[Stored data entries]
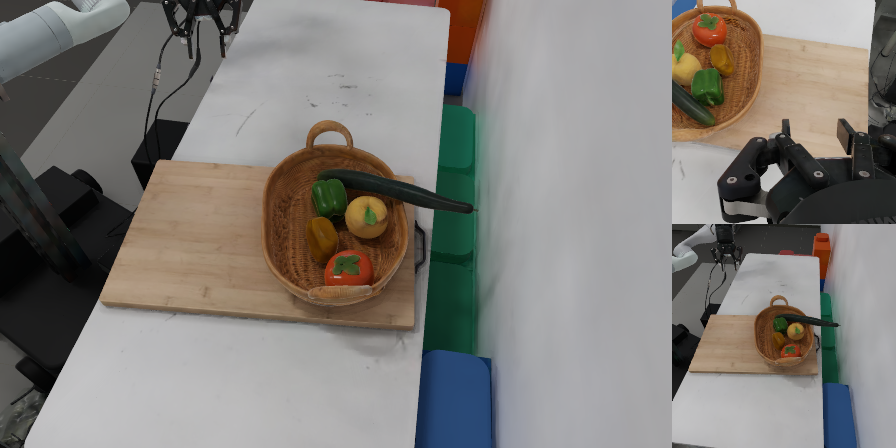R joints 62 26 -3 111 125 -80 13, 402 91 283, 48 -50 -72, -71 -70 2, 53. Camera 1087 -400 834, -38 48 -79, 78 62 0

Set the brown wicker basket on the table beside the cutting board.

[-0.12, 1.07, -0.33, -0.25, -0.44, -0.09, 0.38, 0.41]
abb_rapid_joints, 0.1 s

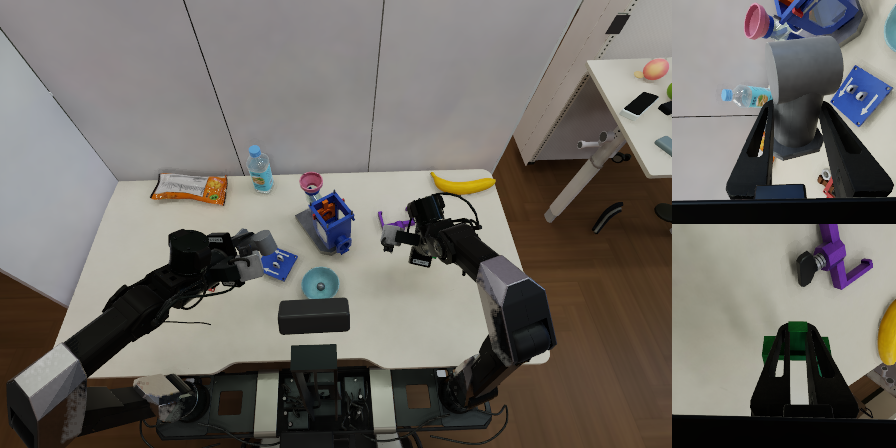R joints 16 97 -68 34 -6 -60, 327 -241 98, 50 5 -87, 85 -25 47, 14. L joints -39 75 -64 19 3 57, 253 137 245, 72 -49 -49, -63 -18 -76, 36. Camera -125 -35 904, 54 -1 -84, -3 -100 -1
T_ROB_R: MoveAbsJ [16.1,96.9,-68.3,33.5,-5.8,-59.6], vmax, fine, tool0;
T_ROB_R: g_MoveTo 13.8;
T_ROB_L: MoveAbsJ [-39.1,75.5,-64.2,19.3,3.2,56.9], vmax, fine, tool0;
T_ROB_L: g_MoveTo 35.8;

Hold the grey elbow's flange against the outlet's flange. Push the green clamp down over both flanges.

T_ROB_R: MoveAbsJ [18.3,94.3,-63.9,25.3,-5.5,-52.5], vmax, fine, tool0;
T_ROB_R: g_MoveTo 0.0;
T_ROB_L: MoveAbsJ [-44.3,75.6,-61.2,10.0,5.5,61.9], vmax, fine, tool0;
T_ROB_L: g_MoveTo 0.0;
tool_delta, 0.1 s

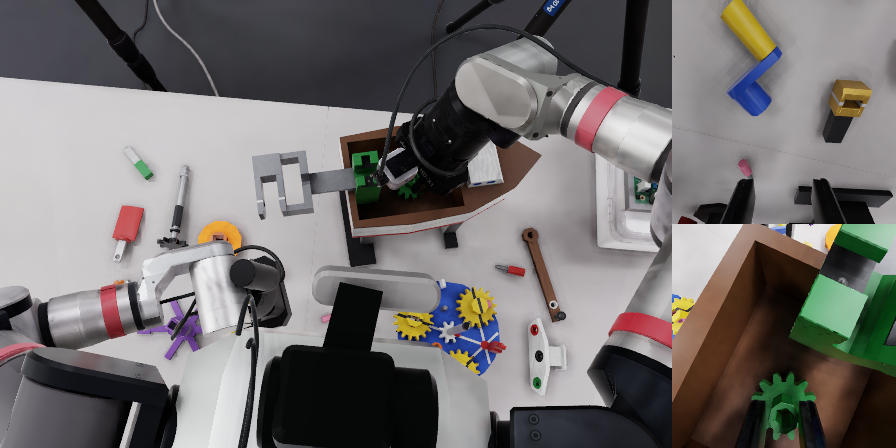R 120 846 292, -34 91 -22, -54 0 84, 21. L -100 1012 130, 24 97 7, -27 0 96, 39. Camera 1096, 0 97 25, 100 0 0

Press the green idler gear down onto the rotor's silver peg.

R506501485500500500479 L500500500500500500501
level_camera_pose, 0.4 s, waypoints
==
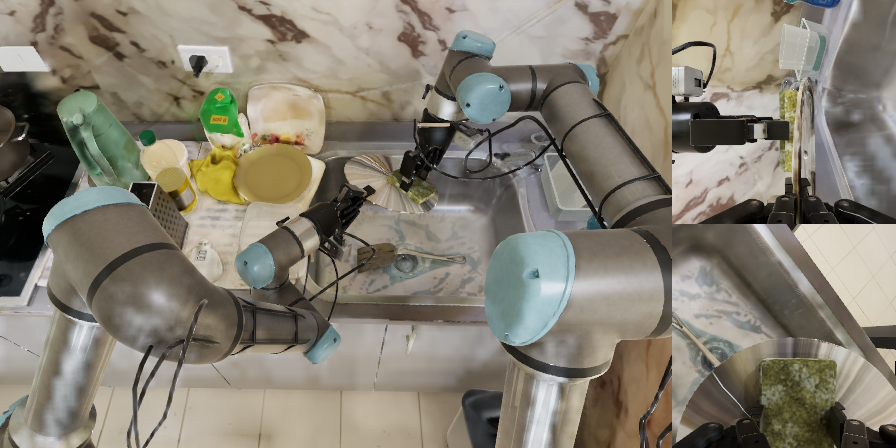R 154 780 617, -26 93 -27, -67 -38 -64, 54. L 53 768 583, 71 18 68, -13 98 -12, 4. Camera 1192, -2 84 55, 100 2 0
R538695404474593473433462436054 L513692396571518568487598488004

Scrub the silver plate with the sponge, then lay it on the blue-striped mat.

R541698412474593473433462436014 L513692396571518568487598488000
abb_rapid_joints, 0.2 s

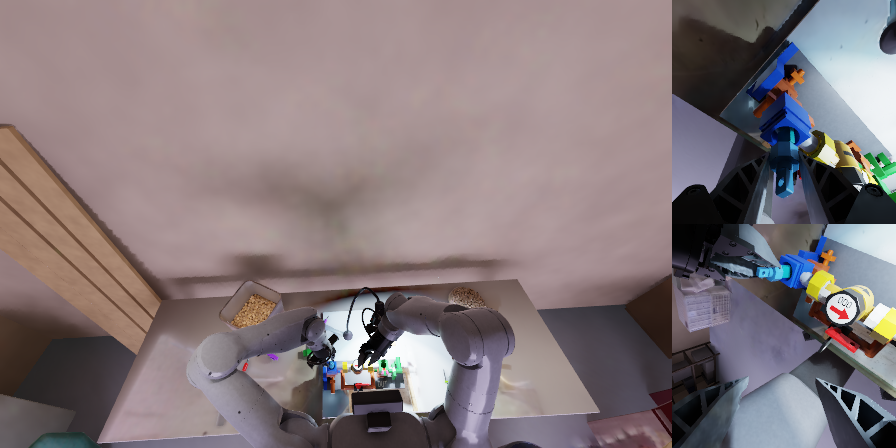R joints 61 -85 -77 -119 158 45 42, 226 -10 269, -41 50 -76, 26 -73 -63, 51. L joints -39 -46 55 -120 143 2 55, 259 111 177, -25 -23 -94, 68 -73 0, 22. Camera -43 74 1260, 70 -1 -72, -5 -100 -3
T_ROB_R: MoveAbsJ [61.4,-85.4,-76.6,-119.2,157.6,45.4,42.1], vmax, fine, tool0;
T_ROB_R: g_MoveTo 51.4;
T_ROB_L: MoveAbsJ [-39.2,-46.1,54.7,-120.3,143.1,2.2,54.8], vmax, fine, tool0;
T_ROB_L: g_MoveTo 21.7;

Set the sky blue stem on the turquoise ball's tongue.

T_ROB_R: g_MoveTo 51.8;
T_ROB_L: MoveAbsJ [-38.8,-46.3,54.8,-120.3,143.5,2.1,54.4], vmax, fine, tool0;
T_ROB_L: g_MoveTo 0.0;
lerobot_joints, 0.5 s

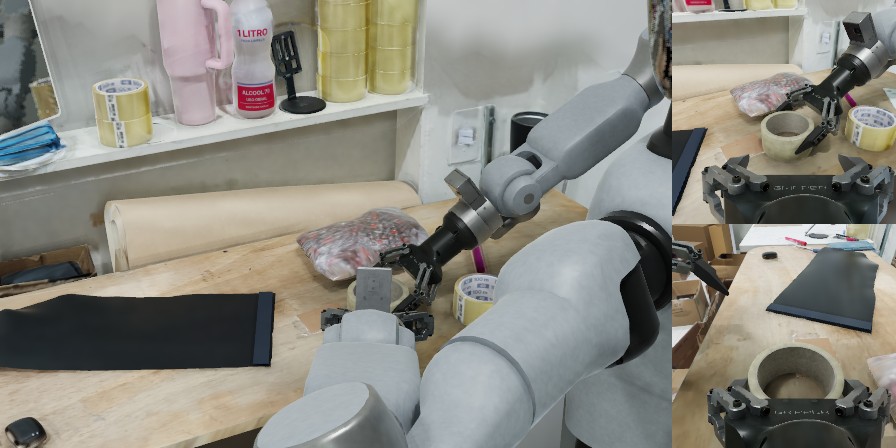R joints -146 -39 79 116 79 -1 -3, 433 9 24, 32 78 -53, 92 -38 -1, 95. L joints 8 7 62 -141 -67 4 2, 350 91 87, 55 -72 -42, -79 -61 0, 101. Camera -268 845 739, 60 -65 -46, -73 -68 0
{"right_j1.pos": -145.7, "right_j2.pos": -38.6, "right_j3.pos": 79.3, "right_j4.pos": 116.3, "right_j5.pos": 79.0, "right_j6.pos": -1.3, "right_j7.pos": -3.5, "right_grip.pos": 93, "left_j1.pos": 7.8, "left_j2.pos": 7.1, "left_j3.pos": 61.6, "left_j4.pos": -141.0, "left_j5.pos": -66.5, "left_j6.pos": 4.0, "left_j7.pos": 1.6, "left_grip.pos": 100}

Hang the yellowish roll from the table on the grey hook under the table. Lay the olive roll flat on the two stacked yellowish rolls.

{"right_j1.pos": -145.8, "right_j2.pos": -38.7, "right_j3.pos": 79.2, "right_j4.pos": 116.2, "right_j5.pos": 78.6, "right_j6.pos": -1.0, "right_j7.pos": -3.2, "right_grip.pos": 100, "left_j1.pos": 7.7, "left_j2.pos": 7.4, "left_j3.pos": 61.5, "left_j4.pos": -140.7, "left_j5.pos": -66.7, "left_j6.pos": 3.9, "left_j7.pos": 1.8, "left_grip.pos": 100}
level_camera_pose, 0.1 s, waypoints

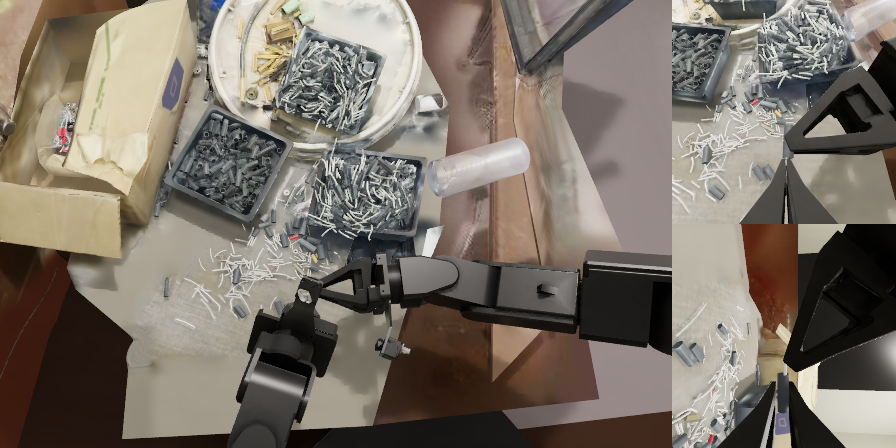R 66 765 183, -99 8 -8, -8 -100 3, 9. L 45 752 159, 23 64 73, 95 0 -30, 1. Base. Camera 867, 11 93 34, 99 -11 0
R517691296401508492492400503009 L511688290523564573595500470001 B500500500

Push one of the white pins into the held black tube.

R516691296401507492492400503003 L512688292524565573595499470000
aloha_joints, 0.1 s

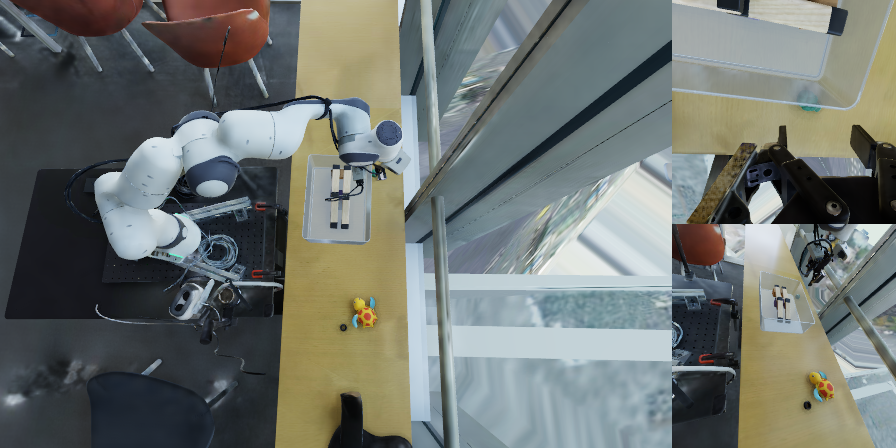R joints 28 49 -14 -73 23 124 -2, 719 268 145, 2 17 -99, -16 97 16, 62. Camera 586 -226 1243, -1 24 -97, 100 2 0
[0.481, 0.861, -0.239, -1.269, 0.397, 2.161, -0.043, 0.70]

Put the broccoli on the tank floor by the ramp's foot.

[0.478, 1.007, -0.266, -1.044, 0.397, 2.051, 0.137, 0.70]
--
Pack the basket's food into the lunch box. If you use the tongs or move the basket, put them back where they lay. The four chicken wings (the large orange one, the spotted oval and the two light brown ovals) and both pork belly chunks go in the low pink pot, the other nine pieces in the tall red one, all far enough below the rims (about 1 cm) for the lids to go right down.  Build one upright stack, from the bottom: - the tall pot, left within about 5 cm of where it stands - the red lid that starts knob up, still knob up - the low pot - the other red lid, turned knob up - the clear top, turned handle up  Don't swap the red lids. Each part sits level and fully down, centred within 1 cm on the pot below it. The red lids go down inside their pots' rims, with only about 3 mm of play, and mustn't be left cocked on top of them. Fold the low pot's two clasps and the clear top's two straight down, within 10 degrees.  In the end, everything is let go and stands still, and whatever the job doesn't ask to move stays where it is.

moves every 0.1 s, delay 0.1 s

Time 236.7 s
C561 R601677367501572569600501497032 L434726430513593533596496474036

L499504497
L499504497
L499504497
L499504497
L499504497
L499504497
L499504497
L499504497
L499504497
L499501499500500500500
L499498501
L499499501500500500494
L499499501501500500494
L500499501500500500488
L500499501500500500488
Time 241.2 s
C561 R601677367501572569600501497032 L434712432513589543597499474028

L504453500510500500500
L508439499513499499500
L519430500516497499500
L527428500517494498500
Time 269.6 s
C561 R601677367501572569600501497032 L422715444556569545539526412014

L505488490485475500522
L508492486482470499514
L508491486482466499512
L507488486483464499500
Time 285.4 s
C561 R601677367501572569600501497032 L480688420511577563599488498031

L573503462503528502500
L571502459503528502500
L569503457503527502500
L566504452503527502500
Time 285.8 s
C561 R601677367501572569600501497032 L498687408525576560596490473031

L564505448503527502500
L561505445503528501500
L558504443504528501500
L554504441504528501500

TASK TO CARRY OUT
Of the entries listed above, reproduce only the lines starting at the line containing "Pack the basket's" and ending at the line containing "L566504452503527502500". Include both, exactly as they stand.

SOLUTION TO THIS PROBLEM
Pack the basket's food into the lunch box. If you use the tongs or move the basket, put them back where they lay. The four chicken wings (the large orange one, the spotted oval and the two light brown ovals) and both pork belly chunks go in the low pink pot, the other nine pieces in the tall red one, all far enough below the rims (about 1 cm) for the lids to go right down.  Build one upright stack, from the bottom: - the tall pot, left within about 5 cm of where it stands - the red lid that starts knob up, still knob up - the low pot - the other red lid, turned knob up - the clear top, turned handle up  Don't swap the red lids. Each part sits level and fully down, centred within 1 cm on the pot below it. The red lids go down inside their pots' rims, with only about 3 mm of play, and mustn't be left cocked on top of them. Fold the low pot's two clasps and the clear top's two straight down, within 10 degrees.  In the end, everything is let go and stands still, and whatever the job doesn't ask to move stays where it is.

moves every 0.1 s, delay 0.1 s

Time 236.7 s
C561 R601677367501572569600501497032 L434726430513593533596496474036

L499504497
L499504497
L499504497
L499504497
L499504497
L499504497
L499504497
L499504497
L499504497
L499501499500500500500
L499498501
L499499501500500500494
L499499501501500500494
L500499501500500500488
L500499501500500500488
Time 241.2 s
C561 R601677367501572569600501497032 L434712432513589543597499474028

L504453500510500500500
L508439499513499499500
L519430500516497499500
L527428500517494498500
Time 269.6 s
C561 R601677367501572569600501497032 L422715444556569545539526412014

L505488490485475500522
L508492486482470499514
L508491486482466499512
L507488486483464499500
Time 285.4 s
C561 R601677367501572569600501497032 L480688420511577563599488498031

L573503462503528502500
L571502459503528502500
L569503457503527502500
L566504452503527502500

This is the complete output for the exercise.